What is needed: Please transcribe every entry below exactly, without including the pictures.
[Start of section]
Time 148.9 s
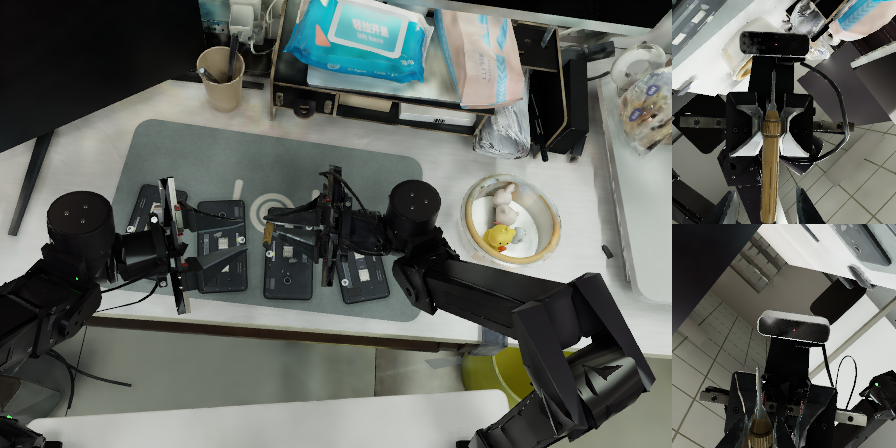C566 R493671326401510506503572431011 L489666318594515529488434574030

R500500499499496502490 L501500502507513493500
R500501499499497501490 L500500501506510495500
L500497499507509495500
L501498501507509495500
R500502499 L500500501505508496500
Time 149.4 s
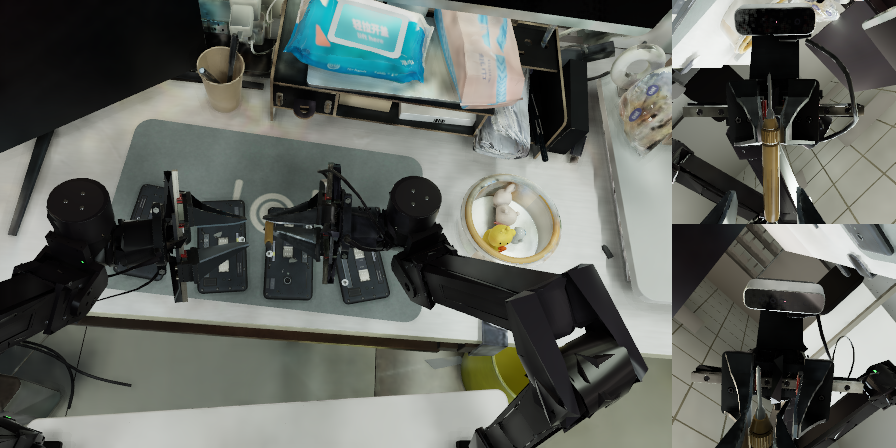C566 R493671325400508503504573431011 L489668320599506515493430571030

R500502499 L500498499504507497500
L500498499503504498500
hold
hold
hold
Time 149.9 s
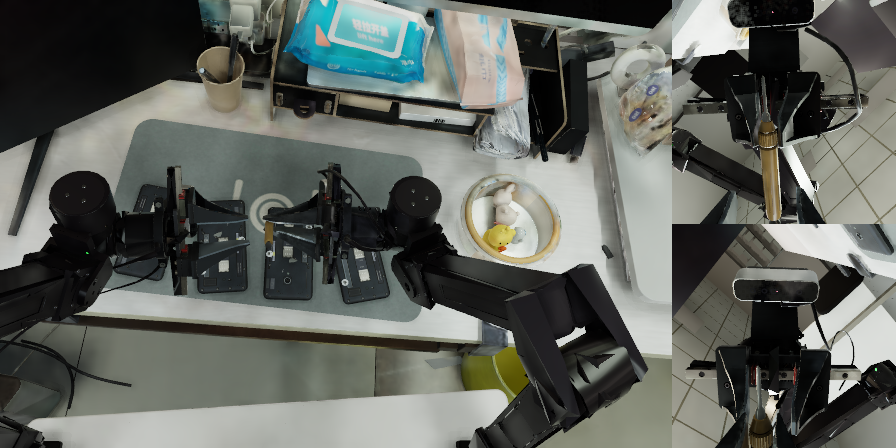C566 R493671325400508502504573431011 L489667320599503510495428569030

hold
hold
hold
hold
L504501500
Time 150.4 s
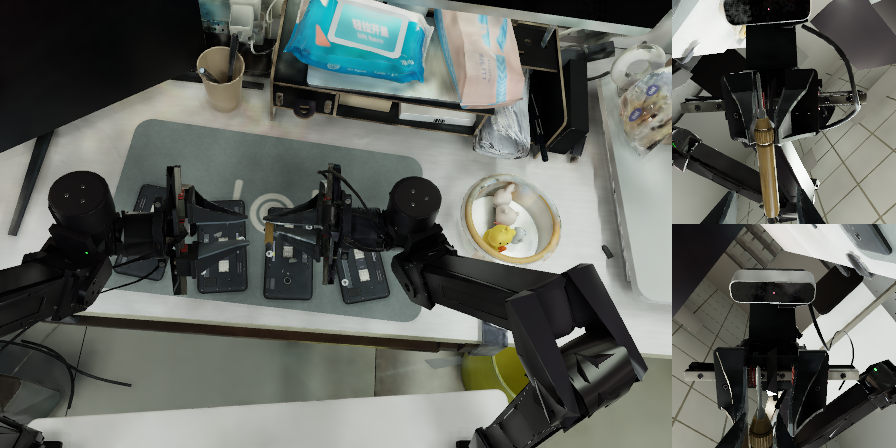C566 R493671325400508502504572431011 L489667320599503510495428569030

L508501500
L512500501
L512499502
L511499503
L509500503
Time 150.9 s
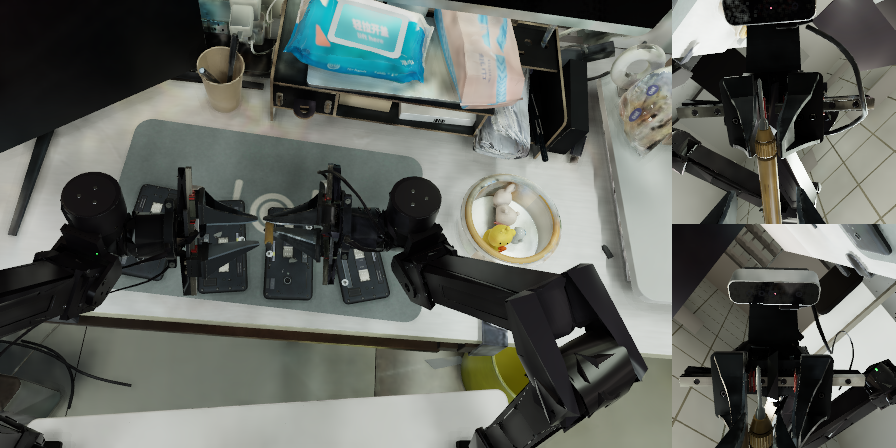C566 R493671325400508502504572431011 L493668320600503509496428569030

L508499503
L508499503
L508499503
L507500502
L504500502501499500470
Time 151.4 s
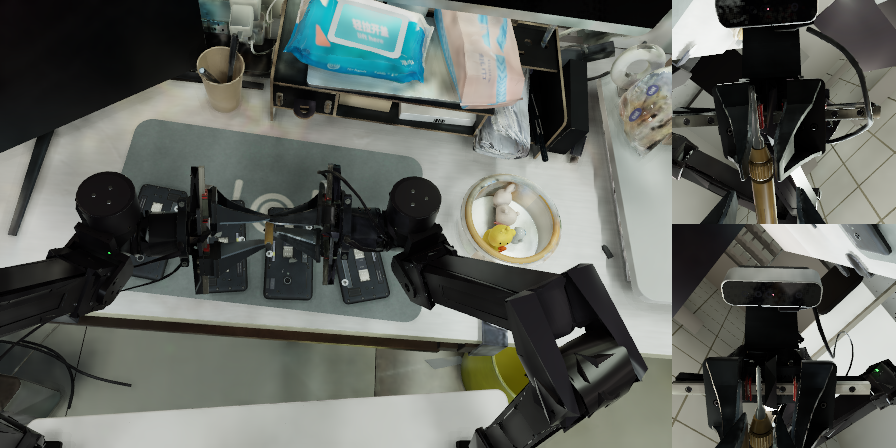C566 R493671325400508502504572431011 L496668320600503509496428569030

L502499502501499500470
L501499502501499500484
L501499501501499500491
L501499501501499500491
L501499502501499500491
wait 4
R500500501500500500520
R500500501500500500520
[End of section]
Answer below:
Time 148.9 s
C566 R493671326401510506503572431011 L489666318594515529488434574030

R500500499499496502490 L501500502507513493500
R500501499499497501490 L500500501506510495500
L500497499507509495500
L501498501507509495500
R500502499 L500500501505508496500
Time 149.4 s
C566 R493671325400508503504573431011 L489668320599506515493430571030

R500502499 L500498499504507497500
L500498499503504498500
hold
hold
hold
Time 149.9 s
C566 R493671325400508502504573431011 L489667320599503510495428569030

hold
hold
hold
hold
L504501500
Time 150.4 s
C566 R493671325400508502504572431011 L489667320599503510495428569030

L508501500
L512500501
L512499502
L511499503
L509500503
Time 150.9 s
C566 R493671325400508502504572431011 L493668320600503509496428569030

L508499503
L508499503
L508499503
L507500502
L504500502501499500470
Time 151.4 s
C566 R493671325400508502504572431011 L496668320600503509496428569030

L502499502501499500470
L501499502501499500484
L501499501501499500491
L501499501501499500491
L501499502501499500491
wait 4
R500500501500500500520
R500500501500500500520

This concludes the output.